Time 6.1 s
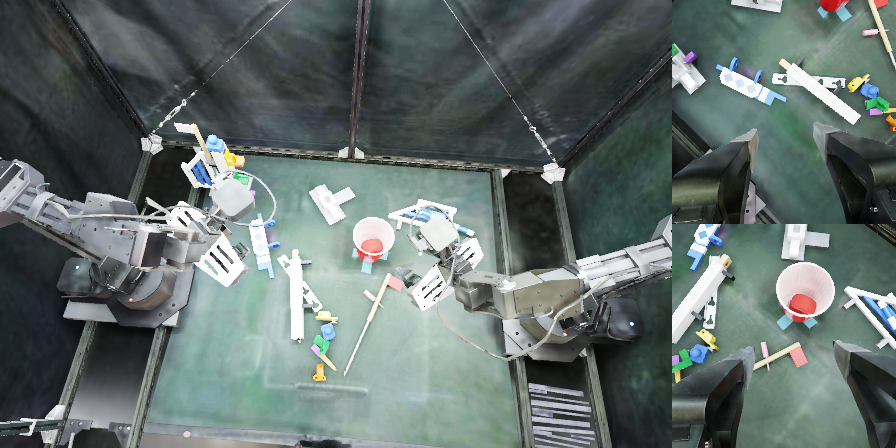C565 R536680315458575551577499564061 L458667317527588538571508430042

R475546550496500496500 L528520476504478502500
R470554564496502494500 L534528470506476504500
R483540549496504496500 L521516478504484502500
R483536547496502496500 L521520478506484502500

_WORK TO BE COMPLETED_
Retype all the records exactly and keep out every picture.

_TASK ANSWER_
Time 6.1 s
C565 R536680315458575551577499564061 L458667317527588538571508430042

R475546550496500496500 L528520476504478502500
R470554564496502494500 L534528470506476504500
R483540549496504496500 L521516478504484502500
R483536547496502496500 L521520478506484502500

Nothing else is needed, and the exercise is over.